In 2000 there were 409 persons (or 14.1% of the population) who were living alone in a private dwelling. There were 815 (or 28.1%) persons who were part of a couple (married or otherwise committed) without children, and 1,456 (or 50.2%) who were part of a couple with children. There were 144 (or 5.0%) people who lived in single parent home, while there are 25 persons who were adult children living with one or both parents, 9 persons who lived in a household made up of relatives, 22 who lived household made up of unrelated persons, and 19 who are either institutionalized or live in another type of collective housing.

In the 2007 federal election the most popular party was the SVP which received 36.1% of the vote. The next three most popular parties were the CVP (25%), the SP (16.1%) and the FDP (9.8%).

In Steinach about 72.3% of the population (between age 25–64) have completed either non-mandatory upper secondary education or additional higher education (either university or a Fachhochschule). Out of the total population in Steinach, As of 2000, the highest education level completed by 663 people (22.9% of the population) was Primary, while 1,172 (40.4%) have completed their secondary education, 304 (10.5%) have attended a Tertiary school, and 107 (3.7%) are not in school. The remainder did not answer this question.

==Economy==
As of In 2007 2007, Steinach had an unemployment rate of 1.79%. As of 2005, there were 69 people employed in the primary economic sector and about 24 businesses involved in this sector. 1,273 people are employed in the secondary sector and there are 47 businesses in this sector. 309 people are employed in the tertiary sector, with 81 businesses in this sector. As of October 2009 the average unemployment rate was 3.2%. There were 140 businesses in the municipality of which 43 were involved in the secondary sector of the economy while 75 were involved in the third.

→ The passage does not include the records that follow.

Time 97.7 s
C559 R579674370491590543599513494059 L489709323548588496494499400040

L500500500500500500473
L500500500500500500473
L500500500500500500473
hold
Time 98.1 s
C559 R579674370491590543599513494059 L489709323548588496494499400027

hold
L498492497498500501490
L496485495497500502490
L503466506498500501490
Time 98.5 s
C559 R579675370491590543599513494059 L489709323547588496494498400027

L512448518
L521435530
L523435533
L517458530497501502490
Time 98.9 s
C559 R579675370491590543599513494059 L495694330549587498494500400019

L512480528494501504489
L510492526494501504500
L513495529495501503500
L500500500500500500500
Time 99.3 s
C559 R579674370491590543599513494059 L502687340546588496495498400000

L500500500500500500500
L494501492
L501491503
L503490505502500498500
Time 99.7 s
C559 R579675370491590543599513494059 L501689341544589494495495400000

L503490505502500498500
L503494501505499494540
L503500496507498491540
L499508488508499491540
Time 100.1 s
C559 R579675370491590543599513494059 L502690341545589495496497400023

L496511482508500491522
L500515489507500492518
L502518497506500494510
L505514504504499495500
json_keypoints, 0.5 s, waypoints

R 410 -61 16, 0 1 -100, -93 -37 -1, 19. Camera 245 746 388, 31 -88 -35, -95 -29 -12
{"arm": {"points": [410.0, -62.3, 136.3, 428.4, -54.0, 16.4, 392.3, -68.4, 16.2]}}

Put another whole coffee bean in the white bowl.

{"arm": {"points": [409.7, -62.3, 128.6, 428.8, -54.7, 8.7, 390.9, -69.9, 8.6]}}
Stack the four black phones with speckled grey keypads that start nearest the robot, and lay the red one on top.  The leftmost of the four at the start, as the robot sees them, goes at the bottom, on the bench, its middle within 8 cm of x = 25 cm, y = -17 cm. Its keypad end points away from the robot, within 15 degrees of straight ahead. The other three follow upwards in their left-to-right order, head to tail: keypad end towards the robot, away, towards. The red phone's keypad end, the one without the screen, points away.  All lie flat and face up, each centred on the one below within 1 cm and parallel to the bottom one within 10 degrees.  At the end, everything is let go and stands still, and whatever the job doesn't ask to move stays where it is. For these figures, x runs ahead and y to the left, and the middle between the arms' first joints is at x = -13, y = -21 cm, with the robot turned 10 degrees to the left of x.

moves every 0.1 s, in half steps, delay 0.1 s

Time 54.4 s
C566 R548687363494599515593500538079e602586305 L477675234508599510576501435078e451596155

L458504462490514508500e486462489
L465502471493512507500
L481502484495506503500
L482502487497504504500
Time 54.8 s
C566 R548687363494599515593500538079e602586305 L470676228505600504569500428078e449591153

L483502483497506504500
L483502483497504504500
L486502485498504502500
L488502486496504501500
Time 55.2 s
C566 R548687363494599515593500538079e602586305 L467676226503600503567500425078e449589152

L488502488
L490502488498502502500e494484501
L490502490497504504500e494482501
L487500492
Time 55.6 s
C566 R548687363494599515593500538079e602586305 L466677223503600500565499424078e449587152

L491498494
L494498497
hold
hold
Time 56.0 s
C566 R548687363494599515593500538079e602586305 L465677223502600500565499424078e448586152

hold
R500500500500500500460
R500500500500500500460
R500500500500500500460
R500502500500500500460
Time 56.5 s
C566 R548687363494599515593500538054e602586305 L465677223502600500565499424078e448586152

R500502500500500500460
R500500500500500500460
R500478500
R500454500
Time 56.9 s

As of 2000 there were 459 residents who worked in the municipality, while 1,090 residents worked outside Steinach and 1,042 people commuted into the municipality for work.

==Religion==
From the 2000 census, 1,462 or 50.4% are Roman Catholic, while 760 or 26.2% belonged to the Swiss Reformed Church. Of the rest of the population, there are 2 individuals (or about 0.07% of the population) who belong to the Christian Catholic faith, there are 87 individuals (or about 3.00% of the population) who belong to the Orthodox Church, and there are 86 individuals (or about 2.97% of the population) who belong to another Christian church. There are 136 (or about 4.69% of the population) who are Islamic. There are 6 individuals (or about 0.21% of the population) who belong to another church (not listed on the census), 274 (or about 9.45% of the population) belong to no church, are agnostic or atheist, and 86 individuals (or about 2.97% of the population) did not answer the question.

==Sights==
The Schlosslandschaft Rorschach / Alter Rhein, a number of castles in a region along the Rhine river, is designated as part of the Inventory of Swiss Heritage Sites. The Schlosslandschaft is shared between Berg, Goldach, Mörschwil, Rheineck, Rorschacherberg, St. Margrethen, Steinach, Thal and Tübach.